The head of a mid-market buyout shop told me that he included a seller note this spring as part of a proposal to buy a “wonderful” property—a consumer products company that generates $15 million in EBITDA. It’s a company that generates great cash flow, but that has few hard assets, a narrow product line and a short operating history. “It’s a lending nightmare, quite frankly,” my source said.

Given the amount of leverage available on the deal—a turn of senior and 1.2 turns of mezzanine—my source just wasn’t able to model the kind of returns he needed without asking the seller to accept a turn in the form of a seller note.

At press time, the seller had come back to my source asking for slightly more money, and a reduction in the seller note to half a turn, equivalent to about 8 percent of the purchase price. The seller note would pay 10 percent cash interest, in quarterly installments, with the principal due at the end of five years. Although he didn’t have a signed letter of intent in hand, and hadn’t yet gotten sign-off from the mezzanine lenders, my source said he believed he had won out over the only other bidder left standing.

To be sure, seller notes remain a rare feature of the buyout market. You tend to see them only at the small end of the middle market. My source hadn’t proposed them once in the previous five years, and in selling eight companies over the past two and a half years was never offered them. And for good reason: Sellers bristle at the idea of waiting years to get paid a portion of the money they feel entitled to today, especially given the prospect of a hike in the capital gains rate. But the credit crunch has leverage multiples falling faster than purchase price multiples. As a result, some sellers have been willing to accept a seller note as a way to sustain their asking price.

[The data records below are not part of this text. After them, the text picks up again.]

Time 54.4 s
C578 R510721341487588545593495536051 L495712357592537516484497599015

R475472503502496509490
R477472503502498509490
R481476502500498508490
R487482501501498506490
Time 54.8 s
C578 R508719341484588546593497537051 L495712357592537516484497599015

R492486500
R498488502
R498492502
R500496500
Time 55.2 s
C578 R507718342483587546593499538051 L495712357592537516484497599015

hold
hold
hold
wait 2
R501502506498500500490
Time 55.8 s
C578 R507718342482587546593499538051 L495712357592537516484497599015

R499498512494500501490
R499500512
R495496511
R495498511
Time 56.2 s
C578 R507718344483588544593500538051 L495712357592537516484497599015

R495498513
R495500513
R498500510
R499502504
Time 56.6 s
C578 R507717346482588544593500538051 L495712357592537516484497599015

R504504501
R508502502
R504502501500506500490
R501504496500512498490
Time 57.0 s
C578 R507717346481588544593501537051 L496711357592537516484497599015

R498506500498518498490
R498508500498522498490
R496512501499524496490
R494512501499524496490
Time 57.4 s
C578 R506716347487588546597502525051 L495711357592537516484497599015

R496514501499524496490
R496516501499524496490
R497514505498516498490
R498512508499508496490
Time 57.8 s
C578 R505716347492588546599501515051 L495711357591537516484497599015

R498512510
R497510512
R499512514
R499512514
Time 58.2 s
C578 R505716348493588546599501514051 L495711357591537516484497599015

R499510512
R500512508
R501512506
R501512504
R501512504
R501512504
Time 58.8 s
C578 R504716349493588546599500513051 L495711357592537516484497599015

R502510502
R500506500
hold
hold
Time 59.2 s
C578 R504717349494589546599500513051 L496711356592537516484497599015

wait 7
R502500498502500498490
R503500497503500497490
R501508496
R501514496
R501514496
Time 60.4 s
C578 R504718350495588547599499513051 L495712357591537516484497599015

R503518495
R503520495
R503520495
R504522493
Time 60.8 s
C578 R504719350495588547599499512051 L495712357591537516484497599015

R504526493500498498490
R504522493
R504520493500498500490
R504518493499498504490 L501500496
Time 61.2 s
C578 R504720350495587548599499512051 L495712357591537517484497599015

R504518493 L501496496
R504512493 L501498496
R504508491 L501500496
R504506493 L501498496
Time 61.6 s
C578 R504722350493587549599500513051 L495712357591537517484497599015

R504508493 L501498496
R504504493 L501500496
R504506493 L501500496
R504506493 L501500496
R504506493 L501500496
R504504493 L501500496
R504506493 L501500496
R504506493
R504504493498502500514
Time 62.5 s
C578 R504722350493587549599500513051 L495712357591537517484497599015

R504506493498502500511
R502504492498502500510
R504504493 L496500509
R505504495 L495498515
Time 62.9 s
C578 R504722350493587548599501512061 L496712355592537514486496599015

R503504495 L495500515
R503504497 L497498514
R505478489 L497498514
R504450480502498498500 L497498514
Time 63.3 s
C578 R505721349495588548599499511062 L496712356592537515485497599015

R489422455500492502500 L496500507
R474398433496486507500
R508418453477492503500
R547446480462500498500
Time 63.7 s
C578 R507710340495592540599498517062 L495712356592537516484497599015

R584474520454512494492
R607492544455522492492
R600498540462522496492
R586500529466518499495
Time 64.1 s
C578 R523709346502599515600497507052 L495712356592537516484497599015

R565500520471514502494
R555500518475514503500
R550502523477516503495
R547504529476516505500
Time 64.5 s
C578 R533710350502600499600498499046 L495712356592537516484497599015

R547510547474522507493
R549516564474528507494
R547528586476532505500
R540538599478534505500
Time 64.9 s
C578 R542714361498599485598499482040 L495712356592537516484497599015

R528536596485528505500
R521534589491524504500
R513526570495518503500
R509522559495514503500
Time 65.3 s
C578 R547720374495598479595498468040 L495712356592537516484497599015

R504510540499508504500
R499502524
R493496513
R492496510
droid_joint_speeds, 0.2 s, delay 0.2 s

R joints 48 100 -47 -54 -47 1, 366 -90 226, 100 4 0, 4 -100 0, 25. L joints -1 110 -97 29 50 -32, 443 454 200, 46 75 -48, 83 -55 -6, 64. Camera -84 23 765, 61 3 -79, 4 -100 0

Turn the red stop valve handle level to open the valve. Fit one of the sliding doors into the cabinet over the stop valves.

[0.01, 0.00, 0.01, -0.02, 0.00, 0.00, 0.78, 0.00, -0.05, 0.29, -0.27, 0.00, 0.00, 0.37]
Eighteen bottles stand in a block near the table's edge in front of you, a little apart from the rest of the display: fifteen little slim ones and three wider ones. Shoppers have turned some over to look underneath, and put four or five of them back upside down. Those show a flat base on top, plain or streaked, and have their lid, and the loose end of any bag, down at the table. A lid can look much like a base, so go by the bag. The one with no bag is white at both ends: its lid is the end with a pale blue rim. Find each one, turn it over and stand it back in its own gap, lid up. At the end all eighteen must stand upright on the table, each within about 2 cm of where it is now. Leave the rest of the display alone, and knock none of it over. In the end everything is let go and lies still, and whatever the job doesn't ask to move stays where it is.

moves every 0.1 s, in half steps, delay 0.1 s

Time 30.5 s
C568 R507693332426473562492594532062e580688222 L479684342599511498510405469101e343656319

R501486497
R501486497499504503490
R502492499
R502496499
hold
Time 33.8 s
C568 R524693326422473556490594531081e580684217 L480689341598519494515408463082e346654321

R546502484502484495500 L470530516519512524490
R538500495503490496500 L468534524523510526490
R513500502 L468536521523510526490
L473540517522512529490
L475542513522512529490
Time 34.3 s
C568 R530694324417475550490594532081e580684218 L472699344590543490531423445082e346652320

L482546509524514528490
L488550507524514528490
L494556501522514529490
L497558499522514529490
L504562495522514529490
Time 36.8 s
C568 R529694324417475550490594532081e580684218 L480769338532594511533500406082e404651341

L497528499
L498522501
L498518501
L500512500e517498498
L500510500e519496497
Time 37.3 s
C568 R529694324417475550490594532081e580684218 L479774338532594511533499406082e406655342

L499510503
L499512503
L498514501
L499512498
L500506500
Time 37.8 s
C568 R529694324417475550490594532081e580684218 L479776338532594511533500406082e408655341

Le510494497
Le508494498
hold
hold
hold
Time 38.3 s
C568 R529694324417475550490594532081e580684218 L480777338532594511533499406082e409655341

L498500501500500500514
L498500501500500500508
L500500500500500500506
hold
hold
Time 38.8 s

Seller notes are “becoming more and more in vogue,” said Ronald Kahn, a Lincoln International managing director who secures senior and junior financing for small to mid-sized transactions of $25 million to $250 million in value. Over the past year, some 10 percent of the 50 U.S. buyouts that Lincoln International has worked on have involved seller notes, Kahn said. And in the three years before that? Not one. “You would never even suggest it to a seller because they would say, `Not in a million years.’”

Indeed, notes hold little appeal for most sellers. Seller notes sit below mezzanine debt in the capital structure, meaning holders stand only ahead of equity providers in the line to get repaid if the company goes into default. Amortization of the principal is out of the question. Cash interest payments are rare, Kahn said, although sellers may be able to negotiate payment-in-kind (PIK) interest, or even “pay as you can” interest in which cash interest gets paid so long as the company meets certain financial benchmarks. Ten percent is a “good, middle-of-the-road” interest payment for seller notes, but they can be all over the map, said Kahn. In some cases a buyout shop may agree to guarantee the note to make it more palatable, and more cash-like, to the seller.

Buyers, of course, love seller notes. If the seller turns out to have made any misrepresentations, the buyer may be able to offset the claim with the seller note, according to Kahn. Seller notes also represent a vote of confidence of sorts. The seller “really has to believe in the future of the business to take a seller note,” my source said. “If he thinks it’s going to have hard times he probably isn’t going to want to take one.” And then there’s the main benefit for the buyer: a healthy boost to returns.

“It really is a cheap form of capital,” my source said.